Our study included eight sites representing four main categories based on the forest management operations done. Two sites were located in natural sal forests that were protected, unlogged stands and contained trees of all sizes. Two represented old managed sal, which had mature canopy with regenerating understorey. Another two sites were located in young managed sal comprising of pole-sized trees regenerated since the last harvest. The final two were in non-native teak plantations established around 50 years ago. Only the natural sal sites were free from any harvesting operations. In the remaining six sites standing dead trees were still being removed as part of management.

At each site we estimated species-wise abundance of woodpeckers by repeatedly walking a 2-km-long transect (20 times) over breeding and non-breeding seasons. Habitat characteristics of each site were enumerated through circular plots (10 per site) to assess numbers and sizes of live and standing dead trees, canopy cover and termite mounds (as woodpeckers are also known to feed on termites).
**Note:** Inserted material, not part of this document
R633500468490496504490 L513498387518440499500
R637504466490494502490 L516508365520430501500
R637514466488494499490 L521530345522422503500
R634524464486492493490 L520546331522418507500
We analysed this data using statistical modelling to identify the habitat variables that influence the total abundance, species richness and abundance of individual species of woodpeckers.

Results

We found that the overall woodpecker abundance and species-richness were both greatly influenced by the abundance of large-sized trees. Very likely, large diameter trees provide more resources and have a greater diversity of microhabitats such as cavities, cracks and bark features. Hence, they can support a greater abundance and diversity of woodpeckers. Density of standing dead trees was the other important factor that affected the overall abundance and richness of woodpeckers, particularly during the breeding season. This could be because many woodpecker species are known to use dead trees for foraging and preferentially select dead and decaying trees for nesting.
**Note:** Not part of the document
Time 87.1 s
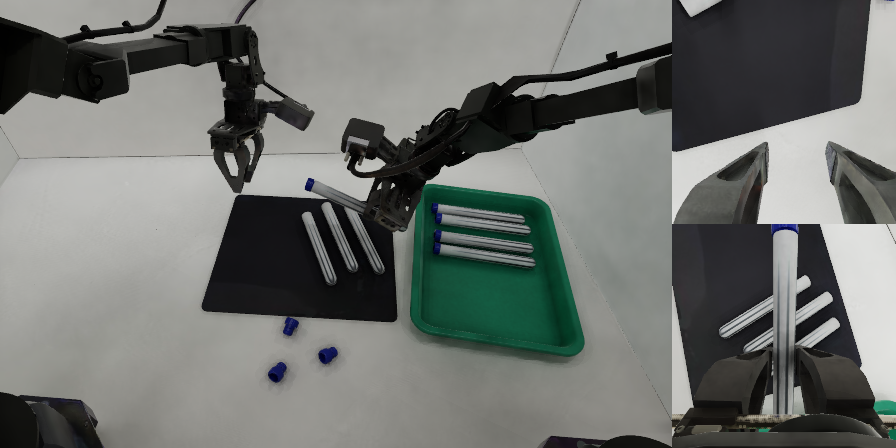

Looking at individual species, our study also found that four – Greater Flameback, Grey-faced Woodpecker, Fulvous-breased Woodpecker and Lesser Yellownape – showed a preference for forests with large trees, especially in the breeding season. The Streak-throated Woodpecker appeared to require forest stands that were abundant in termite mounds. Density of dead trees was important for Greater Yellownape and Grey-capped Pygmy Woodpecker. On the other hand, the Black-rumped Flameback appeared to avoid dense stands and preferred open areas. Finally, the Himalayan Flameback seemed to prefer areas with mature trees.

While managed forests apparently are able to support woodpeckers in the non-breeding season, large-sized trees and standing dead trees could well be crucial factors that affect breeding and thereby enable populations of various woodpecker species to survive. These habitat features are predominantly located in unmanaged forests. Therefore, if woodpecker diversity of sal forests is to be conserved, managers should encourage practices that retain large trees and standing deadwood in managed stands, or at least ensure that managed areas are connected to unmanaged forests that provide these resources.